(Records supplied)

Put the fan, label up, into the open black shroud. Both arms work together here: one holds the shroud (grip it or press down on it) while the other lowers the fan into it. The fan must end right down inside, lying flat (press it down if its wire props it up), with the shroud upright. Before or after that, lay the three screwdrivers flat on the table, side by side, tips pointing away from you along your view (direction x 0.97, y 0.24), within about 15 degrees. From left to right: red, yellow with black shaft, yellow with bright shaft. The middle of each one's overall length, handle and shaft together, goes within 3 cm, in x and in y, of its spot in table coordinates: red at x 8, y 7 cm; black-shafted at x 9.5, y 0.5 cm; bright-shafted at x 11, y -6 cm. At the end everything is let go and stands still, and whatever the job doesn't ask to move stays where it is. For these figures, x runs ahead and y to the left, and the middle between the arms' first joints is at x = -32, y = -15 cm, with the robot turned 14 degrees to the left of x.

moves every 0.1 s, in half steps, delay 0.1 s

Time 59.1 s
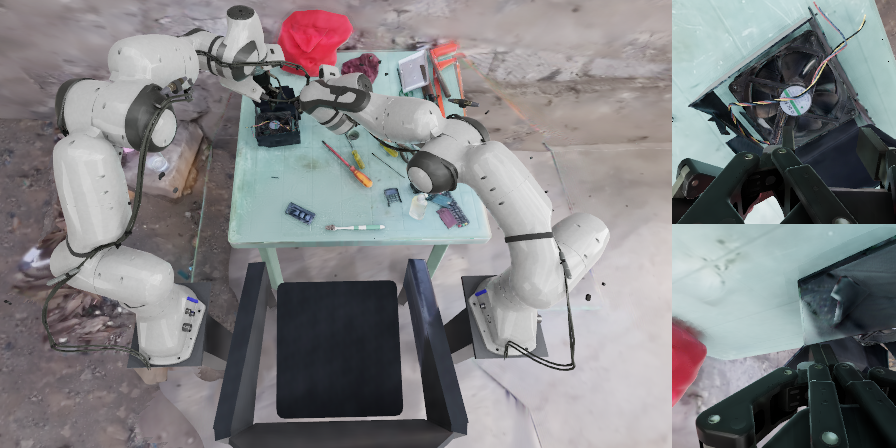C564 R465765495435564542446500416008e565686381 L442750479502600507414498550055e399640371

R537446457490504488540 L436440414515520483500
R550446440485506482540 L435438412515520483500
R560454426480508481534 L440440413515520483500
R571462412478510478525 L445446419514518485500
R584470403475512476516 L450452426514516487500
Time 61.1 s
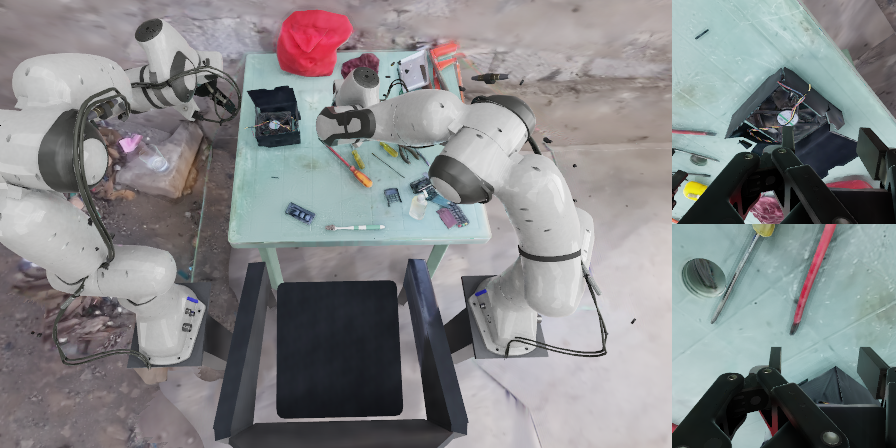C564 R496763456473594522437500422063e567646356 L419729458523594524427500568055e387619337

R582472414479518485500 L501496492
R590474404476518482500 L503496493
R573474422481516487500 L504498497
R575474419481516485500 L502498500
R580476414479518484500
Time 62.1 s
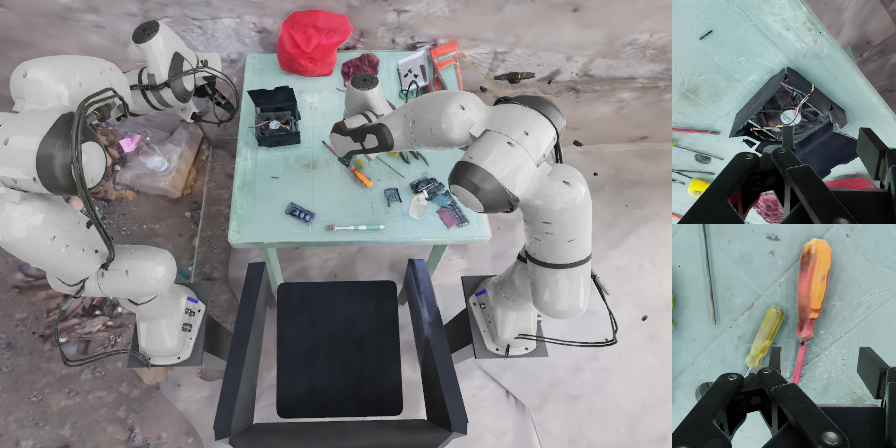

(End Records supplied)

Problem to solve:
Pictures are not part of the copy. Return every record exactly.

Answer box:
Put the fan, label up, into the open black shroud. Both arms work together here: one holds the shroud (grip it or press down on it) while the other lowers the fan into it. The fan must end right down inside, lying flat (press it down if its wire props it up), with the shroud upright. Before or after that, lay the three screwdrivers flat on the table, side by side, tips pointing away from you along your view (direction x 0.97, y 0.24), within about 15 degrees. From left to right: red, yellow with black shaft, yellow with bright shaft. The middle of each one's overall length, handle and shaft together, goes within 3 cm, in x and in y, of its spot in table coordinates: red at x 8, y 7 cm; black-shafted at x 9.5, y 0.5 cm; bright-shafted at x 11, y -6 cm. At the end everything is let go and stands still, and whatever the job doesn't ask to move stays where it is. For these figures, x runs ahead and y to the left, and the middle between the arms' first joints is at x = -32, y = -15 cm, with the robot turned 14 degrees to the left of x.

moves every 0.1 s, in half steps, delay 0.1 s

Time 59.1 s
C564 R465765495435564542446500416008e565686381 L442750479502600507414498550055e399640371

R537446457490504488540 L436440414515520483500
R550446440485506482540 L435438412515520483500
R560454426480508481534 L440440413515520483500
R571462412478510478525 L445446419514518485500
R584470403475512476516 L450452426514516487500
Time 61.1 s
C564 R496763456473594522437500422063e567646356 L419729458523594524427500568055e387619337

R582472414479518485500 L501496492
R590474404476518482500 L503496493
R573474422481516487500 L504498497
R575474419481516485500 L502498500
R580476414479518484500
Time 62.1 s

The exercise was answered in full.